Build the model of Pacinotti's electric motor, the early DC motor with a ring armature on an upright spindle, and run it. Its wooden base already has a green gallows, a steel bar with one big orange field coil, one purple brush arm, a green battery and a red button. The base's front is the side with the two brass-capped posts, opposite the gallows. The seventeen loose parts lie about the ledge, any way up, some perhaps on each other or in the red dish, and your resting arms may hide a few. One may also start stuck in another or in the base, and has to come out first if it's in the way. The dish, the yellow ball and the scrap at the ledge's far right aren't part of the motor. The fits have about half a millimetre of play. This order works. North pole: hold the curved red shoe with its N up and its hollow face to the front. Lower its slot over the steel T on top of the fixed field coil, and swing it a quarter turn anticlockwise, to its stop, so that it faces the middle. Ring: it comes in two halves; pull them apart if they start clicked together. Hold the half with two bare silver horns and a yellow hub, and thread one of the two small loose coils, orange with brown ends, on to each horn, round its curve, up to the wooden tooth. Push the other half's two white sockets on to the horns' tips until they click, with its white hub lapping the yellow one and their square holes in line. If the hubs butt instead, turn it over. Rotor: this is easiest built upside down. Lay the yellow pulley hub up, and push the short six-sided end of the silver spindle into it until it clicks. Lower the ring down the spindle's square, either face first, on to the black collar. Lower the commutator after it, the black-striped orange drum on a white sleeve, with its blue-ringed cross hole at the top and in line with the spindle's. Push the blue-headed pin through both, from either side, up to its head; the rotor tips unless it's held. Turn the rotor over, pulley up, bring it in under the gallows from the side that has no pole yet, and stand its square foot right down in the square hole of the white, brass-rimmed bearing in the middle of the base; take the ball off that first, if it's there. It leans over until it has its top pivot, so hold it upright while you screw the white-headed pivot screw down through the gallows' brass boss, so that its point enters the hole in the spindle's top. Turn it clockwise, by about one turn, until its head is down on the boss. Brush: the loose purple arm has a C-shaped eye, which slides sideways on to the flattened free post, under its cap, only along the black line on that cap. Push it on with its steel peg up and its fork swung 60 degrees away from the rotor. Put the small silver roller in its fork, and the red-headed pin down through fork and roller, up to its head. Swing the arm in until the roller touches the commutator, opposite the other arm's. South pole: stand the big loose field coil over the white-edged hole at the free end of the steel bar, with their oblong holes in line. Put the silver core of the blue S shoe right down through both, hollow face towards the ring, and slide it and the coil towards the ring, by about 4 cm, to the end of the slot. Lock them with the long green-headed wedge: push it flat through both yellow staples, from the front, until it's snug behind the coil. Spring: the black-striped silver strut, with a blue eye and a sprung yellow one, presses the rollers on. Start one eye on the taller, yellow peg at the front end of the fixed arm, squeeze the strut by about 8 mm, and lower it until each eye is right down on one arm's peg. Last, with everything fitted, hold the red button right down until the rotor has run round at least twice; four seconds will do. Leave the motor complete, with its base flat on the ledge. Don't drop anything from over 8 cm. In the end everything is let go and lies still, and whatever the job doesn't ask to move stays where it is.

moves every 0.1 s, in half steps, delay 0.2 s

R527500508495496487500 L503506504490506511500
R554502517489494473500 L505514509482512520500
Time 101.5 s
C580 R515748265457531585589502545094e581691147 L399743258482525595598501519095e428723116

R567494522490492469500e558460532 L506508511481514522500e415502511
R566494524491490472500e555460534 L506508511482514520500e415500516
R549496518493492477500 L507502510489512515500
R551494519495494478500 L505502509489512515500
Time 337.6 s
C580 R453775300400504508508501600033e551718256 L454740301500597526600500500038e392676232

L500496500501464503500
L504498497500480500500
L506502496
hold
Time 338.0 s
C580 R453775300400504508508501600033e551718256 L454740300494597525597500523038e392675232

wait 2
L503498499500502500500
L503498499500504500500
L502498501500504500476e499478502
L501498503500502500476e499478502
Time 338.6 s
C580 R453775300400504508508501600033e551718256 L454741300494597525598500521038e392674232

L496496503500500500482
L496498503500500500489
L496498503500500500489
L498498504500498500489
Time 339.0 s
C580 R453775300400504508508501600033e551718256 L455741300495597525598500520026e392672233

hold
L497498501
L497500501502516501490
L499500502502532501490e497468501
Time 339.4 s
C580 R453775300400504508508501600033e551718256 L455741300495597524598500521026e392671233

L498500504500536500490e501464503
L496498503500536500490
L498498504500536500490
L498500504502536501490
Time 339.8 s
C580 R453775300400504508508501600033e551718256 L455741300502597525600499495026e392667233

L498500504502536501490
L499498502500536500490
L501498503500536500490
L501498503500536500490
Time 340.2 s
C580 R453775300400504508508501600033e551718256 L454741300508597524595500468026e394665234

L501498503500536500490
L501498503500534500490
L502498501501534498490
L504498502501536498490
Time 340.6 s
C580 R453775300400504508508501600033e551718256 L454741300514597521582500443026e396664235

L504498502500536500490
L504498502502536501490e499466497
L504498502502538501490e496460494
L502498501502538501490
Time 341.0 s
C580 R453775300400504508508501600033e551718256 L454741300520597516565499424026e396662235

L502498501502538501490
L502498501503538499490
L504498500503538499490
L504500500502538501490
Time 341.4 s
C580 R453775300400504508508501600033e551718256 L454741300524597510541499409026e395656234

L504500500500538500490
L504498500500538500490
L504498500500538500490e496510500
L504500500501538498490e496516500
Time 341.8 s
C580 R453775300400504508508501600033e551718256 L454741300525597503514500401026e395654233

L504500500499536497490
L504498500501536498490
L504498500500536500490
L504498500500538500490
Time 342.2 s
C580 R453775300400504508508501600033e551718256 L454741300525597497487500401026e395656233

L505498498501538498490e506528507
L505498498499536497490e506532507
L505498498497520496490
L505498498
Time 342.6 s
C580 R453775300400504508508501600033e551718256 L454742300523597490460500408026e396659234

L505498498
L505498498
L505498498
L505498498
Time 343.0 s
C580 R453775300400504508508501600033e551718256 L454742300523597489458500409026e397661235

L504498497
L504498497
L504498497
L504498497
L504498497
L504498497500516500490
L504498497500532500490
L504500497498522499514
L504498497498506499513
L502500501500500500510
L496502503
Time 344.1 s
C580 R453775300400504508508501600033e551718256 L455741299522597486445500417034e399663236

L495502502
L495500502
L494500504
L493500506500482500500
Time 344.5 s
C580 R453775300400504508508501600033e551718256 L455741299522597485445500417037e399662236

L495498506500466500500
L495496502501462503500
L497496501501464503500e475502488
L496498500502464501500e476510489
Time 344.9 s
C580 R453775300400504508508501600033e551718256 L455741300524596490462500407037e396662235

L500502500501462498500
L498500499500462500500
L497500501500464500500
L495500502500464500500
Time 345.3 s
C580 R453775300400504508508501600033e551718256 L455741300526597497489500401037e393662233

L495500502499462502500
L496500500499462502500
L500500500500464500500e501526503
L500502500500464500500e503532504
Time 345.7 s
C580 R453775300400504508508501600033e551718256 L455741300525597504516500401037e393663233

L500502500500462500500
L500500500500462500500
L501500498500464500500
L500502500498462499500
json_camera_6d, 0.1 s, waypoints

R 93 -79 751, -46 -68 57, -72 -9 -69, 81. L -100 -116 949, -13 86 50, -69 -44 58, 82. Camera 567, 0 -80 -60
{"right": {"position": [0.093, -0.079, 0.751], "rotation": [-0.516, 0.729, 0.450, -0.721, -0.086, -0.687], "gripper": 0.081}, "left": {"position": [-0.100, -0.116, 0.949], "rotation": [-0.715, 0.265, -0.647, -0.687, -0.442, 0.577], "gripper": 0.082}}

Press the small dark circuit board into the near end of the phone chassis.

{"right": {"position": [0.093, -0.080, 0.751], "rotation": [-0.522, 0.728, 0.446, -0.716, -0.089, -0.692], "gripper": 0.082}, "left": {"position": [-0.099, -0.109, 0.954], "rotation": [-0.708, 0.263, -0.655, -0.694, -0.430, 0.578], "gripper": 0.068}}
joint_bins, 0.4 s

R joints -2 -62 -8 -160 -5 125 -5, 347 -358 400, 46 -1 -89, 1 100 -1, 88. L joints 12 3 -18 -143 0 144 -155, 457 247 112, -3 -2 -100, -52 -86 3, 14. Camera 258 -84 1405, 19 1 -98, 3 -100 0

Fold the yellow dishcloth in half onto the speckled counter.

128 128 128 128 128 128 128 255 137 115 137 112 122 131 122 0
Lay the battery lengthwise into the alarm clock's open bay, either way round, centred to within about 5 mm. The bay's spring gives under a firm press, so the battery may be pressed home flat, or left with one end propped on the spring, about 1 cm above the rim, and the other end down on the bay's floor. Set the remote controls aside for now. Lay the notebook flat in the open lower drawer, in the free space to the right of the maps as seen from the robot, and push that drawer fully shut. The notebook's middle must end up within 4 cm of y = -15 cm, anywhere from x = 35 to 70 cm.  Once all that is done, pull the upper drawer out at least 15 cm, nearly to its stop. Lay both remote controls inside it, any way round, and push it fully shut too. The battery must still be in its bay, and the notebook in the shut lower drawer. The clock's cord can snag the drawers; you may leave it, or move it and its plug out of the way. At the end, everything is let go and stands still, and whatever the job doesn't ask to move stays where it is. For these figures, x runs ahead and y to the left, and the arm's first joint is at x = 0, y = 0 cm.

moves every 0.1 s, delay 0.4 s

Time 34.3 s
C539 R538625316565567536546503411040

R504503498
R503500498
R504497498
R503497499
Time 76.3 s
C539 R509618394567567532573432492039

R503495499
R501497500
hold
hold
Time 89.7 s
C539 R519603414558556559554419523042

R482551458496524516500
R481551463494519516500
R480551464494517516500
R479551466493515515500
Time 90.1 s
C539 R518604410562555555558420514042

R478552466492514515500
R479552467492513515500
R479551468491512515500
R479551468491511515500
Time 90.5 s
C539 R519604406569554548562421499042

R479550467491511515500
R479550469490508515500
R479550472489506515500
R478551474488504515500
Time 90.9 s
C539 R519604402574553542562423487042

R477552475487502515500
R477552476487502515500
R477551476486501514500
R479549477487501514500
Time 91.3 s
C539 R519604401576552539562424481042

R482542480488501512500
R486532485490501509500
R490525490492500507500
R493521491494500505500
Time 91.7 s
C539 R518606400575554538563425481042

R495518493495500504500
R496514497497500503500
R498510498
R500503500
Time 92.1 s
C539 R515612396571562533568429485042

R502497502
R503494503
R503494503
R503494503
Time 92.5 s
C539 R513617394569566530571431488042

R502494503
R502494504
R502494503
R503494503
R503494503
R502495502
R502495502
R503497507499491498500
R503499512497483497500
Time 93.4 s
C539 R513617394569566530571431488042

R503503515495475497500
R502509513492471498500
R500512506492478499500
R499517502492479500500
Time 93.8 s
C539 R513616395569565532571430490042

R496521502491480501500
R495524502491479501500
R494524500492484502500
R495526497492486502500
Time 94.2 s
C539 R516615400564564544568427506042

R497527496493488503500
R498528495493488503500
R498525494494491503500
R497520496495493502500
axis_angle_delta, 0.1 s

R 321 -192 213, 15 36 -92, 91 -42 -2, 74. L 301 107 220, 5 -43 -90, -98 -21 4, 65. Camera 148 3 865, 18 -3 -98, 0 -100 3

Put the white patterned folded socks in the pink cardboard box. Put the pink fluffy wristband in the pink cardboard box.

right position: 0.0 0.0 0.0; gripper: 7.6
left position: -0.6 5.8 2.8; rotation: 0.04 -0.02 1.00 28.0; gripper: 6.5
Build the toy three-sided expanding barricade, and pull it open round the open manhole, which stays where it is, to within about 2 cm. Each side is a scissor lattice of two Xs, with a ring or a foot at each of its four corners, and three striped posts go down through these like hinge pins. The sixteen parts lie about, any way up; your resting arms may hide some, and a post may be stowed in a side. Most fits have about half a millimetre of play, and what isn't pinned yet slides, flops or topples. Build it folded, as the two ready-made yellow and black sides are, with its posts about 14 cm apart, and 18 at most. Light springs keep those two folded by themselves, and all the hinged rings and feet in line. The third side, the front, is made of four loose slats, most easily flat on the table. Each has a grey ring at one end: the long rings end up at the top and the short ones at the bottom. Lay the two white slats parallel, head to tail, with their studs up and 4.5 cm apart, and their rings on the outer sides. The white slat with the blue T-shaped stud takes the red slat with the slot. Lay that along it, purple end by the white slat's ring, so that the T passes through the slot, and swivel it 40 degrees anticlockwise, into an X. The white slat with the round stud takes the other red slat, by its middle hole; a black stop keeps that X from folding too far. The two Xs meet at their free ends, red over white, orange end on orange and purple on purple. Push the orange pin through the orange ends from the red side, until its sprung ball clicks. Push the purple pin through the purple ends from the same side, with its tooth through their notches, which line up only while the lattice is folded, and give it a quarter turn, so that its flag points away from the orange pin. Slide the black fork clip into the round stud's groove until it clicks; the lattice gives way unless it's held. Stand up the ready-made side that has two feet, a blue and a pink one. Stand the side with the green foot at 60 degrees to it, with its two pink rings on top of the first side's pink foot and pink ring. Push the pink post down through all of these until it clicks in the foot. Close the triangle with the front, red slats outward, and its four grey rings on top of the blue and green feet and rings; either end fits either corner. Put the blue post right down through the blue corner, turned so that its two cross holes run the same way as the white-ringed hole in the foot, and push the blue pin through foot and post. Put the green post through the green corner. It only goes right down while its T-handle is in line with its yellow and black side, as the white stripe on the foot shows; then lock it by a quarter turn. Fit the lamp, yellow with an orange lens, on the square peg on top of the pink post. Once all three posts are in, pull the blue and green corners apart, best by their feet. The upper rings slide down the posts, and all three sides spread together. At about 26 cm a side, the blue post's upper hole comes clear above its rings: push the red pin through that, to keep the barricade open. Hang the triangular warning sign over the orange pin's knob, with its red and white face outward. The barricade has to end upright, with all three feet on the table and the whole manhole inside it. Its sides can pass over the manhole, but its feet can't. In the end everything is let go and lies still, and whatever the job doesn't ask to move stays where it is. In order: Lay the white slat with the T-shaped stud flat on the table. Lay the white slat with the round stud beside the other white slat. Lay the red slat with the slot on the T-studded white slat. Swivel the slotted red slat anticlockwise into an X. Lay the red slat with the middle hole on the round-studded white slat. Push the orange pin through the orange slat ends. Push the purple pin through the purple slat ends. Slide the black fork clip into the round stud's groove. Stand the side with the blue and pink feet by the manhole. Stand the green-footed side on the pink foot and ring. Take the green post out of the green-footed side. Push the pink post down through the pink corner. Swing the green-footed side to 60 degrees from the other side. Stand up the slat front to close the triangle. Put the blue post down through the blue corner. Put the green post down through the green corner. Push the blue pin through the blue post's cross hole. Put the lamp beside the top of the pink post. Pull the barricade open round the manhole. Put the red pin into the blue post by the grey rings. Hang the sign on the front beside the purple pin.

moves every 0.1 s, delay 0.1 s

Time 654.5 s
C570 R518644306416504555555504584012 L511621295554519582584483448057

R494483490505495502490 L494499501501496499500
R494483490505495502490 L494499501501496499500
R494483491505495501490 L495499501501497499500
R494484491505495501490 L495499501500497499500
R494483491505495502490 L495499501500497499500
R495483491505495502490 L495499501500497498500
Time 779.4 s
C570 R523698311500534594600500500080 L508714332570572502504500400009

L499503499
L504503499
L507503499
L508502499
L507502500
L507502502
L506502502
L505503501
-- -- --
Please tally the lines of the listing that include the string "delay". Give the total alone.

3